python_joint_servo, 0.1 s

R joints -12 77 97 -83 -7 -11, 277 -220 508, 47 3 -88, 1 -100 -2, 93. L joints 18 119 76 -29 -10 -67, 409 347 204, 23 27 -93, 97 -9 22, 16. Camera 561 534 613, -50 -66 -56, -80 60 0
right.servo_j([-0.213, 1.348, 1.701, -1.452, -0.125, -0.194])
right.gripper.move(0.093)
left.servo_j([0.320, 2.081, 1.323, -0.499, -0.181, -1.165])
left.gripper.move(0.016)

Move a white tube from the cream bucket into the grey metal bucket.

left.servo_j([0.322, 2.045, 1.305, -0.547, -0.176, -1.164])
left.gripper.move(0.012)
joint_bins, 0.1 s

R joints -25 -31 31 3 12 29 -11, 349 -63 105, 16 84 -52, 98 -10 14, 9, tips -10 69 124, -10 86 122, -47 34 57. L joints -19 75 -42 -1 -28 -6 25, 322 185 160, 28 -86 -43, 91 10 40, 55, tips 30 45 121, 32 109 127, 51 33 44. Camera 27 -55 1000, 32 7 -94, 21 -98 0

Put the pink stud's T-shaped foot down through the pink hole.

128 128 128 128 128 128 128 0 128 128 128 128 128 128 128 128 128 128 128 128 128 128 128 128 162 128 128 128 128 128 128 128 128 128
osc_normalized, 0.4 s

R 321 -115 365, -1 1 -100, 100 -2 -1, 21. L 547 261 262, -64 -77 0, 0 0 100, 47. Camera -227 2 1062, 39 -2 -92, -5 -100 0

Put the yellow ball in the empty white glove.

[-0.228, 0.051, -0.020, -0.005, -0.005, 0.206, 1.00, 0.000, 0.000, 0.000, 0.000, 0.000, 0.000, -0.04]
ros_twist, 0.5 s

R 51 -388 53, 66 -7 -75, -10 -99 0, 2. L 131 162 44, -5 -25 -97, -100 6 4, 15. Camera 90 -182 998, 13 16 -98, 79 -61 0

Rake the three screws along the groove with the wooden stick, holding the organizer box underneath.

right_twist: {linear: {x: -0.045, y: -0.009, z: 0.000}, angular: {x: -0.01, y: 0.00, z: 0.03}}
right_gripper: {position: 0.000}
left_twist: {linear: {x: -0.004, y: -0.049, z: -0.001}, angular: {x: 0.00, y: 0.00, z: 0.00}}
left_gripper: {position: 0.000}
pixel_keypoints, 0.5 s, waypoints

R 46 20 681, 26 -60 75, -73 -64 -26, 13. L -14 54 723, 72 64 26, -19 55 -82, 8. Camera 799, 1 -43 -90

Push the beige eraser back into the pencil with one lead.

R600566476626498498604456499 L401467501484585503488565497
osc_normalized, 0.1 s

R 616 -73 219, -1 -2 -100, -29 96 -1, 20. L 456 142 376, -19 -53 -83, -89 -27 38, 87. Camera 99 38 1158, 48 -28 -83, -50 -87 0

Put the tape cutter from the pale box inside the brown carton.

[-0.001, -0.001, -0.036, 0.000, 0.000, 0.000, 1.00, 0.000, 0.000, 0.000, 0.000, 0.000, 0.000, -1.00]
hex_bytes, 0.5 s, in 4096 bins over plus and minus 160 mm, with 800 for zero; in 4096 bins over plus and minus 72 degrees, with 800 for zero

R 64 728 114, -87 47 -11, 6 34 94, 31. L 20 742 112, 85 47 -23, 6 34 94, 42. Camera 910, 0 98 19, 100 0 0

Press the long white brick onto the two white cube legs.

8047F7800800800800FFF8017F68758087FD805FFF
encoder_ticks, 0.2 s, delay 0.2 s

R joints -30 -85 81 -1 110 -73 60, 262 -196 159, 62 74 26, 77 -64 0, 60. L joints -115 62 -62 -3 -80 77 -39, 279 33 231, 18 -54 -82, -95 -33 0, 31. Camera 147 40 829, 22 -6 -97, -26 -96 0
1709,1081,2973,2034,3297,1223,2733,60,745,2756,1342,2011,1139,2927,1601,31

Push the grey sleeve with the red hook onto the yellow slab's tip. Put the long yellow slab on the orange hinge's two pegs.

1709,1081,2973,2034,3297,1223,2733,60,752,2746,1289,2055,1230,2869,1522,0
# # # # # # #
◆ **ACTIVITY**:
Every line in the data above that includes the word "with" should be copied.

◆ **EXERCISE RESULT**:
Rake the three screws along the groove with the wooden stick, holding the organizer box underneath.
Push the beige eraser back into the pencil with one lead.
hex_bytes, 0.5 s, in 4096 bins over plus and minus 160 mm, with 800 for zero; in 4096 bins over plus and minus 72 degrees, with 800 for zero
Push the grey sleeve with the red hook onto the yellow slab's tip. Put the long yellow slab on the orange hinge's two pegs.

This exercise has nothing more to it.